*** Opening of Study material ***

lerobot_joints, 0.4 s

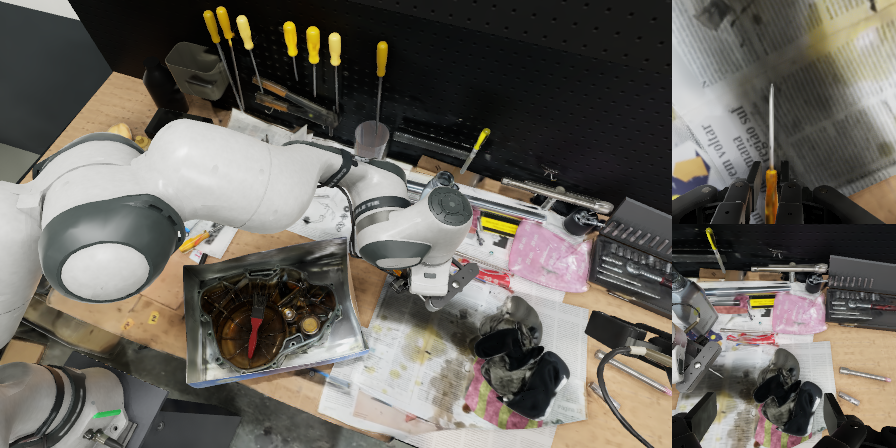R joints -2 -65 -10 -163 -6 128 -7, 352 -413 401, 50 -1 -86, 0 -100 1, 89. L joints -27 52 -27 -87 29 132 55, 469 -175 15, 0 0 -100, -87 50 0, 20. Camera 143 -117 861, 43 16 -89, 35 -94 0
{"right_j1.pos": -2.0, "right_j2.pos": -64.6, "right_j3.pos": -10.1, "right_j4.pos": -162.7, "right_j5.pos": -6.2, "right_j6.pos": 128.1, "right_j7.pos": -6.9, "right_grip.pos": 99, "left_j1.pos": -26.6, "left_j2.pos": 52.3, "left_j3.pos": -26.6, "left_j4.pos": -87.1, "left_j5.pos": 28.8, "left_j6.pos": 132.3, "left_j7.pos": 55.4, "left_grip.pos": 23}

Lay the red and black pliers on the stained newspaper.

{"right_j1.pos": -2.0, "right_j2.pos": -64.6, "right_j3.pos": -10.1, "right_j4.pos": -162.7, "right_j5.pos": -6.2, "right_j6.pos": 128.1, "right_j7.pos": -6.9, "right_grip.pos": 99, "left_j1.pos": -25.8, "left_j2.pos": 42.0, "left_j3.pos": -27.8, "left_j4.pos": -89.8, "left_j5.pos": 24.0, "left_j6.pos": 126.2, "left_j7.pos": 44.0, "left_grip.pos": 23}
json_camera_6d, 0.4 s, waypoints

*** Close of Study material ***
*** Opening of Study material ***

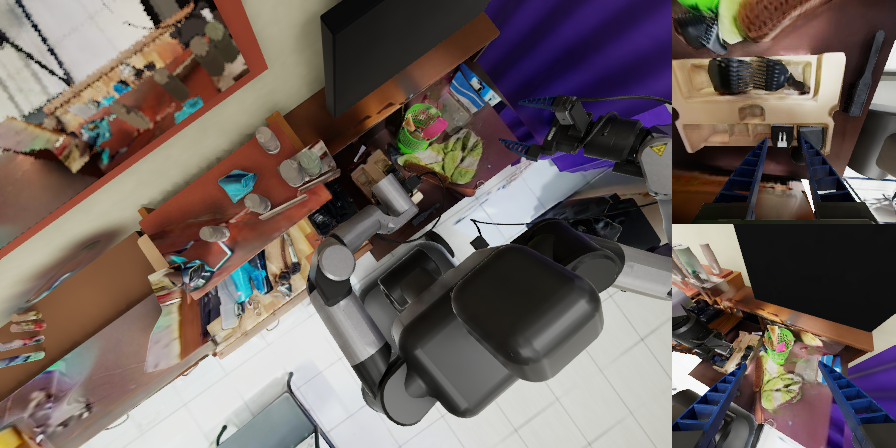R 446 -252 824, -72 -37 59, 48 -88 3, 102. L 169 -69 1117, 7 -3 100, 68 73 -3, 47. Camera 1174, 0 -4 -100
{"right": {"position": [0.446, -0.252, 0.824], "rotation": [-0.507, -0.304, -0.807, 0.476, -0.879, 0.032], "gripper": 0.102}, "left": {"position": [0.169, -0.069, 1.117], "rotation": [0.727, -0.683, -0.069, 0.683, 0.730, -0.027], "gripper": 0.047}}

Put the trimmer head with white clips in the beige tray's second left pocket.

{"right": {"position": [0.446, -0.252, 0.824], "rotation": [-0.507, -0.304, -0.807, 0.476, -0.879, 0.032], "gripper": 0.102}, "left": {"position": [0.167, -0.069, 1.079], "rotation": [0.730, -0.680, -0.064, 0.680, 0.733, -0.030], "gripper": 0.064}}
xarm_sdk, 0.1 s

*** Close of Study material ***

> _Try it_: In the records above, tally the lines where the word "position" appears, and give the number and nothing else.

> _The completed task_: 2